Subject to the qualifications, assumptions and limitations set forth herein, we are of the opinion that, although the discussions set forth under the heading “36. What about Taxes?” and the heading “Material U.S. Federal Income Tax Considerations” in the Prospectus Supplement do not purport to discuss all possible U.S. federal income tax consequences of an investor’s participation in the Plan, such discussions taken together with that in the Prospectus under the same heading, constitute an accurate summary of the U.S. federal income tax considerations that are likely to be material to an investor in the Company’s common stock acquired under the Plan as of the date hereof.

 

Limitations

 

Other than as specifically stated above, we express no opinion on any issue relating to the Company or its subsidiaries, or any investment in any other series or class of securities issued by them, or under any law other than U.S. federal income tax laws.

 

We impose no limit on your disclosure of this opinion or the tax treatment of the Company or its Common Stock.
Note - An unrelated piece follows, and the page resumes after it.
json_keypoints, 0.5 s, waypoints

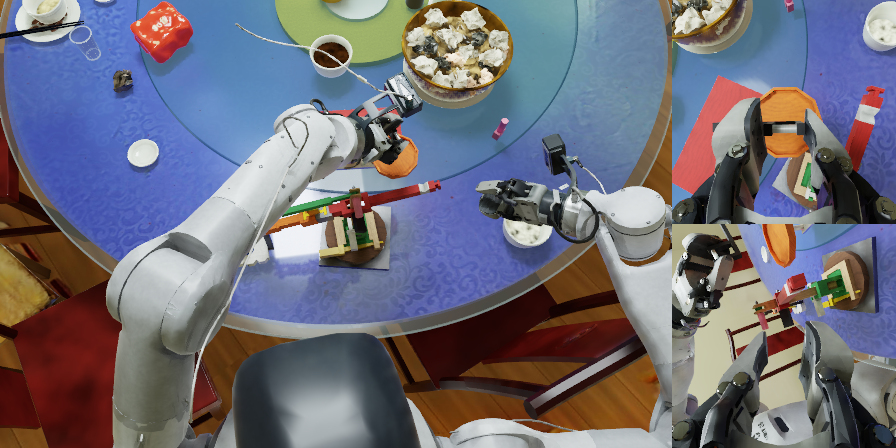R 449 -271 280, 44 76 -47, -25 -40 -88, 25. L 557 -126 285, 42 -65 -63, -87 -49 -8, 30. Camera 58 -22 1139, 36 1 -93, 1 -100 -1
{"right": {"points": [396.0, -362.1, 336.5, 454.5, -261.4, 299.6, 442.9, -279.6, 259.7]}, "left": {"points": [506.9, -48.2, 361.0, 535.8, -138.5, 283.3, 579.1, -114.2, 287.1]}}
However, we are furnishing this opinion to you solely in connection with the filing of the Prospectus Supplement and it cannot be relied upon by any person or for any other purpose without our express written permission.

 

 
 

 

Redwood Trust, Inc.

May 17, 2013

Page 4

 

We hereby consent to the filing of this opinion as an exhibit to the Registration Statement. In giving such consent, we do not hereby admit that we are in the category of persons whose consent is required under Section 7 of the Securities Act, as amended, or under the rules and regulations of the SEC promulgated thereunder.